We have to be especially mindful of just-right learning and teaching expectations. Preschoolers need an exceptionally language-rich environment in which to acquire the skills that will finally culminate in reading text correctly. But this language-rich environment needn’t, and usually shouldn’t, consist only of a paper-and-pencil set of objectives. This is a roundabout way of saying that of all the difficulties we have in finding the sweet spot for learning in young children, I think reading instruction must be the most challenging, especially because children learn to read at such different rates and in different ways. For that reason, I include here the whole range of early childhood ages when we talk about early literacy, from infancy to age seven or eight.

MAKING SENSE OF READING

Let’s take a closer look at all these elements that culminate, ideally, in good readers. We get into a lot of hot water over what constitutes reading skills, and I suspect it’s partly due to the mixed messages we get from young children themselves. They confuse us with their command of oral language, seeming to be both immigrants and natives, amateurs and experts, in need of explicit instruction and no instruction at all. Even within the same child, these extremes can be dizzying, which is why it’s exponentially more challenging to teach a whole classroom of such changelings how to read and write. We think preschoolers are ready to read, and they may be, because they sound so knowing and clever. But we shouldn’t forget for a second what hard work it is to become literate, a fact of which the thirty-two million American adults who can’t read a newspaper or the instructions on a bottle of cough syrup are no doubt painfully aware.10

It’s easy to overlook the fact that, unlike talking, reading and writing—though essential learning processes—are by no means inborn ones, like learning to walk, that unfold more or less naturally regardless of environment. This reality is made apparent in the wide range of ages at which formal instruction begins. A four-year-old in the United Kingdom may already be receiving remedial work with phonics and writing, whereas in Finland, children aren’t required to read at all (although a large number do) before age seven. American preschoolers fall somewhere in between these extremes. Some children suffer a lot to figure out these unnatural linguistic processes; and some tiny fraction of children don’t seem to suffer at all. (Those are the kids who learn to read without any formal instruction, and there are some important lessons we will learn from them.)

For many children, much of the drama of early childhood quite often comes down to the speed and ease with which they jump—or rather, fail to jump—through literacy hoops that are specified less by scientific evidence about children’s cognition and development than by programmatic cultural expectations about when children are and are not deemed ready for school. What grief the scheduled hoop jumping can inflict on young children and their anxious adults! I can’t think of a faster way to drive a parent nuts than to innocently ask if little Olivia is reading yet. Be sure to work the word “yet” into the conversation.
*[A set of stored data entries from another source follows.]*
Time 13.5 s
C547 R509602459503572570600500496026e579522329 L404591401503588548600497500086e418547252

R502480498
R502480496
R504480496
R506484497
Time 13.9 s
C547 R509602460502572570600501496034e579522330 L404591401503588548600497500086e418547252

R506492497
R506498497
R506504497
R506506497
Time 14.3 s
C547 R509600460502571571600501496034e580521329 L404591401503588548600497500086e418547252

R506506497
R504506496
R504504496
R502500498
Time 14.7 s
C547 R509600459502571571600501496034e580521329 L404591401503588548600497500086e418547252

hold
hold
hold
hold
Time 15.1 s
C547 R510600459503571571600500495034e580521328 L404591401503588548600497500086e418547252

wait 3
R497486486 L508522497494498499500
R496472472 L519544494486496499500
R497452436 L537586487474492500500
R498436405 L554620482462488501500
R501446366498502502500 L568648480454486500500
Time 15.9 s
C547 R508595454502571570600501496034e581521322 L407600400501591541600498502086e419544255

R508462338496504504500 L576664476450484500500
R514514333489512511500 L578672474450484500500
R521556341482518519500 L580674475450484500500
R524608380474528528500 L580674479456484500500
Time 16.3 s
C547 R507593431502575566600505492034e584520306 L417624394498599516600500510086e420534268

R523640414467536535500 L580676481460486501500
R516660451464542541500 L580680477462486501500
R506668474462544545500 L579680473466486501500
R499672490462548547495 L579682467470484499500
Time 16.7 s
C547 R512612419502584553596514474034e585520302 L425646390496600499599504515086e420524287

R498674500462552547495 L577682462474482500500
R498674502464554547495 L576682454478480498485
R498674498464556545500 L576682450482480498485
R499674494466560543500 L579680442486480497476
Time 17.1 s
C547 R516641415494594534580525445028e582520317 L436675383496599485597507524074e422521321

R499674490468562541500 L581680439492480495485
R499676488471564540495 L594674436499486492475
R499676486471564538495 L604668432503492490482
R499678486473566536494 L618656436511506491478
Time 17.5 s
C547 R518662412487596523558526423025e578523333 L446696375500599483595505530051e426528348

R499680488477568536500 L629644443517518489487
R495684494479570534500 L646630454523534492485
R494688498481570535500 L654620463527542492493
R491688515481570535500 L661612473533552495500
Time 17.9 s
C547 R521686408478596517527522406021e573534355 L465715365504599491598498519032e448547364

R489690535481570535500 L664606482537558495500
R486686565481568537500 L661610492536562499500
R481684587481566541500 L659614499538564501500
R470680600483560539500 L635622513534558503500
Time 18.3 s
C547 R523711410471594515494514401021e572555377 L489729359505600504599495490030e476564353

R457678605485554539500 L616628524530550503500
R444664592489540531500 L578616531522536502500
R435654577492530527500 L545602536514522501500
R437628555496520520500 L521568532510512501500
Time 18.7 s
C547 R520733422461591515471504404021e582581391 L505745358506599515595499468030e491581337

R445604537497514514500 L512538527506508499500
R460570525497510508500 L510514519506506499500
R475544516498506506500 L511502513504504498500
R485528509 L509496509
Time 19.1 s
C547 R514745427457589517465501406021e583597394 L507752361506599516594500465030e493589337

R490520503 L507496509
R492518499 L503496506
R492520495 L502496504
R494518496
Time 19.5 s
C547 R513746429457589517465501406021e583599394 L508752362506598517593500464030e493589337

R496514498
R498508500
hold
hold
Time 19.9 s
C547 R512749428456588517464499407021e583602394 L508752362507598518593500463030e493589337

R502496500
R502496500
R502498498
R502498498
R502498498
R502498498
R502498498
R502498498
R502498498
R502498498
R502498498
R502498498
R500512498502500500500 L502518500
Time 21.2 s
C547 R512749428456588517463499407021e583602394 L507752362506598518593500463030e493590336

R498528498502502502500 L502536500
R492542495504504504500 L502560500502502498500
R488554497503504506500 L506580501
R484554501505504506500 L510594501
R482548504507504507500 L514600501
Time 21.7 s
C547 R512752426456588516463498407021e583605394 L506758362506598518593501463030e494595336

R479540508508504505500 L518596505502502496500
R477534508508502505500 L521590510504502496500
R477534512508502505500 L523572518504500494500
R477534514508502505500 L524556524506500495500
Precocious reading (and particularly self-taught precocious reading) is popularly seen as a marker of academic intelligence. But not all precocious readers are intellectually gifted, and the vast majority of young children across a wide range of abilities, including exceptional ones, manage to learn to read and write at a rather plodding but nonetheless effective pace.

Why is it that some children become good readers while others struggle? To understand this question, we have to take a few steps back to understand how the interconnected processes of reading, writing, talking, and listening fit together to form what we might call a literate mind. In other words, we have to look at the whole child, not just some widget in him that is labeled “reading readiness.”

WHAT DOES IT TAKE TO READ?

There are five basic components to reading, and most good readers acquire strengths in all of them: phonological (or sound) awareness; phonics (letter-sound connections); vocabulary; comprehension; and fluency. The phonological ability to recognize specific sounds, such as the difference between the words “go” and “going,” is necessary in order eventually to match those individual sounds to letters or combinations of letters, which happens through knowledge of phonics. But, as we will see, sounds and letters in the English language have an uneasy relationship at best, so other skills are important, too.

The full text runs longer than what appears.